Space Zoom w serii Galaxy S wykorzystuje wytrenowane algorytmy do oszukiwania użytkowników. Oprogramowanie generuje obraz , bazując na niewyraźnym zdjęciu użytkownika, co niewiele ma wspólnego z szumnie reklamowaną fotografią nocną i niesamowitym zoomem.

Nocne zdjęcia Księżyca są najwyraźniej jednym z najbardziej pożądanych elementów w smartfonach, ponieważ producenci często stawiają właśnie na takie kadry w swoich materiałach promocyjnych. Ostre zdjęcia nocne i to jeszcze przy tak ogromnym powiększeniu są niemożliwe do ustrzelenia z ręki, dlatego producenci wspomagają się oprogramowaniem. Samsung wprowadził funkcję „Space Zoom” m.in. w Galaxy S20 Ultra, twierdząc, że dzięki powiększeniu o absurdalnej wartości x100, można uwieczniać Księżyc z imponującą ilością detali. Niestety to wielkie oszustwo, tak samo jak w przypadku Huawei.

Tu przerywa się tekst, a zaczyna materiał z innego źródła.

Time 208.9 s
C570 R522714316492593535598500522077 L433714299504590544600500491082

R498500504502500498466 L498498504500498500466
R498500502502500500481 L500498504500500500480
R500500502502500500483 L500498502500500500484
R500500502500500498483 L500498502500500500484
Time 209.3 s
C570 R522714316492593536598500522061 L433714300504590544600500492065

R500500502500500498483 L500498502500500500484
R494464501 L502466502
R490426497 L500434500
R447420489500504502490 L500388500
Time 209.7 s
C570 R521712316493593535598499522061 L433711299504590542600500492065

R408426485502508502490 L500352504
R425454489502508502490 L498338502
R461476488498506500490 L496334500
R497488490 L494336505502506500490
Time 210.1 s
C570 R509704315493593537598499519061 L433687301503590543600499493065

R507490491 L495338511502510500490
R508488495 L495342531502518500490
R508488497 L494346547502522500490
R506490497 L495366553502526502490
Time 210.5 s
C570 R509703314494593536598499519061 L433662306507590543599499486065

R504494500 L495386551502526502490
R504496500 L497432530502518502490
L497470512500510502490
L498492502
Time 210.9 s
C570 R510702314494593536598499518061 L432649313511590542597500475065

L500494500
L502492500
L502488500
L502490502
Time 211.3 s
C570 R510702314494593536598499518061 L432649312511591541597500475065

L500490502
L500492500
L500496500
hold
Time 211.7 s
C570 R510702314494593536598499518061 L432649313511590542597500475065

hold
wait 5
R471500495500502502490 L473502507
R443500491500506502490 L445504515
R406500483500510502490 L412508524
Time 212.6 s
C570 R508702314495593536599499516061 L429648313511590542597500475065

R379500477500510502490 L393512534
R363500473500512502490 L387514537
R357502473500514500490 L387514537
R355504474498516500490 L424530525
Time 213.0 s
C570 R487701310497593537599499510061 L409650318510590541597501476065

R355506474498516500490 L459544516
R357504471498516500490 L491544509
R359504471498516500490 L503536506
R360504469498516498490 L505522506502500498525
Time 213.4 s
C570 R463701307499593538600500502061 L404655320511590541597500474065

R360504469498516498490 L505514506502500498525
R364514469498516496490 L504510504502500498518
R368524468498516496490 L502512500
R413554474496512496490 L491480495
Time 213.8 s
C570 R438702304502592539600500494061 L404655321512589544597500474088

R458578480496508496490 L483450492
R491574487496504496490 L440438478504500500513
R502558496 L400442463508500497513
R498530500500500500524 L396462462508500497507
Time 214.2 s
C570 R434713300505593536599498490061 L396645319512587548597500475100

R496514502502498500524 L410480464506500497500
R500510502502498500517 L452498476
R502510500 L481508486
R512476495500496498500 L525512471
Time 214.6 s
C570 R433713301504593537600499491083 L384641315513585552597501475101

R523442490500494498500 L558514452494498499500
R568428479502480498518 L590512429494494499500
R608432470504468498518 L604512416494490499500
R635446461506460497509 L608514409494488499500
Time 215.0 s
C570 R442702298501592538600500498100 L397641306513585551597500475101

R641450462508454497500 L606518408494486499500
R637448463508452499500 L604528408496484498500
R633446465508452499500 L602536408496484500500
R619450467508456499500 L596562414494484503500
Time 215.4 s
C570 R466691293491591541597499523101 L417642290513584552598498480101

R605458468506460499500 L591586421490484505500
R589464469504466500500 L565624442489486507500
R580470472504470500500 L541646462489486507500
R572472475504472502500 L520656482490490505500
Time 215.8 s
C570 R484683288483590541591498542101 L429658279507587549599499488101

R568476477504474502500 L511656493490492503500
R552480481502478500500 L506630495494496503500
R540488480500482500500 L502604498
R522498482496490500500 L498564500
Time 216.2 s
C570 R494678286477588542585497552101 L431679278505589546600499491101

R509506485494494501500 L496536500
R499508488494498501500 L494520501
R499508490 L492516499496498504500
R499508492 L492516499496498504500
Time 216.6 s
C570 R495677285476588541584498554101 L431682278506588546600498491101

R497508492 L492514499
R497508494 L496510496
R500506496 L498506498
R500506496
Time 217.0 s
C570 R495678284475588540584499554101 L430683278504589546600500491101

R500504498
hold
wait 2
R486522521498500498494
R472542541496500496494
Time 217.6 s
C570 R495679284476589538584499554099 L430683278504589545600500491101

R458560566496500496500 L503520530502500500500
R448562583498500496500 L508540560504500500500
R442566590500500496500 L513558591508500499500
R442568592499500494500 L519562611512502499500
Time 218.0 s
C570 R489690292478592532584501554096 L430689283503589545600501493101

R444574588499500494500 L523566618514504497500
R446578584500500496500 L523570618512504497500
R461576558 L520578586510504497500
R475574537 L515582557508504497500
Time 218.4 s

Użytkownik Reddita udowodnił, że Samsung wykorzystuje algorytmy uczenia maszynowego, do tworzenia obrazu wysokiej jakości, bazując na kiepskiej fotografii satelity. Forumowicz pobrał wyraźny obraz Księżyca z sieci, przeskalował go do rozdzielczości 170 x 170 i zastosował rozmycie gaussowskie, usuwając wszystkie szczegóły. Następnie czterokrotnie zwiększył rozdzielczość obrazu i wyświetlił go na monitorze. Po wyłączeniu świateł w pokoju, zrobił zdjęcie obrazu swoim smartfonem Samsunga - nie będzie chyba zaskoczeniem, że algorytmy szybko rozprawiły się niedoskonałościami i dostarczyły wyraźne zdjęcie Księżyca. Niestety, jest ono tak samo (nie)autentyczne, jak to które próbujemy wykonać sami w nocy. Braki w możliwościach (nie oszukujmy się, to smartfon, nie teleskop) są tutaj uzupełniane programowo.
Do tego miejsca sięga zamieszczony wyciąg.